EARLIER this month, First Minister Alex Salmond expressed his support for the dairy farmers who were protesting outside supermarkets and milk processors about the price they were getting for their product.
Mr Salmond said the status quo, in which the farmers could not cover the costs of production, was unsustainable but it was difficult to see how a solution could be found. The idea of a fixed price for milk would never win political support and until recently the supermarkets had appeared unwilling to moderate the power they wield in driving the price down.
Now, at last, there is some hope of progress with the announcement yesterday that a new group has been formed to prevent more price cuts. Not only will this new entity, incorporating farming bodies from all parts of the UK, be supported with £100,000 from the Scottish Government, it should also demonstrate that farmers and supermarkets can come together and work out the beginnings of a compromise.
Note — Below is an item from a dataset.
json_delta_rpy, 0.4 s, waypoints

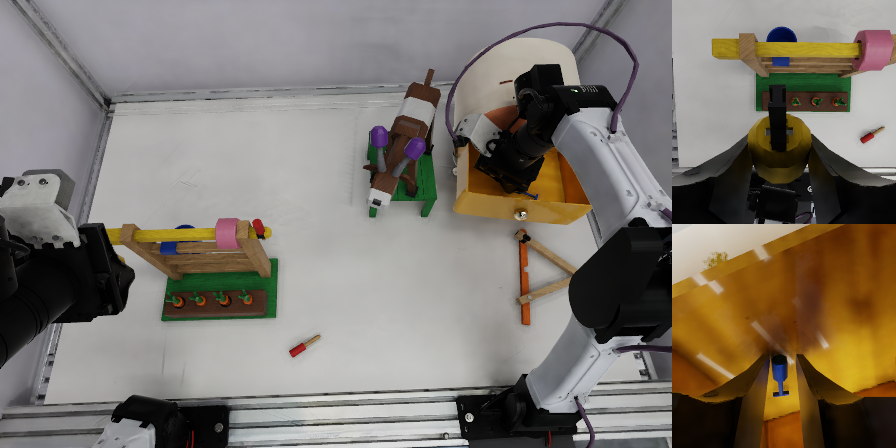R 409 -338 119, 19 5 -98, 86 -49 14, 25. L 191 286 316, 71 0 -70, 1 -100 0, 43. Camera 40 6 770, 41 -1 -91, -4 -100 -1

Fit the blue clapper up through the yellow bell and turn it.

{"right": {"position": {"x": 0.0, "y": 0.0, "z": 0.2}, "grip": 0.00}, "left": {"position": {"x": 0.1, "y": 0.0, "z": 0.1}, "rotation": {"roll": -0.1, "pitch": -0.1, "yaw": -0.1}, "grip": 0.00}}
For the first time, all the parties involved – the producers, the processors and the supermarkets – will be round the table together. What better vindication of a determined and dignified campaign by farmers around the country could there be?
The details of how the new system will work are still unclear but there is no reason why it cannot form the basis of a way forward along with a new voluntary code of conduct for the sector, which will be drawn up next month. Naturally, a fear will linger that the supermarkets and processors will continue to use their block buying power to get their own way although Robert Wiseman has already demonstrated good will by holding prices at 26p for next month, cancelling a proposed cut. The new co-ordinated approach in which farmers work more closely is also much more likely to be effective against the power of the big boys. And one of the first items on the agenda should be contracts that give farmers more power, in particular the ability to move their milk supply at short notice, and require supermarkets to give more notice of price drops.
None of this should make us think the crisis in the dairy industry is resolved. Far from it, and Farmers for Action in particular have warned that further protests are possible. However, yesterday's initiative provides some evidence that the supply chain, which has been broken for years, can be fixed to work with greater efficiency. Specifically, there is some hope that, after many years of dairy farmers leaving the land in their droves, there will be less flight from the industry as they should receive a fairer price for their hard work. Today, their hand has been strengthened; tomorrow, the work must start on changing the dairy industry in the long term.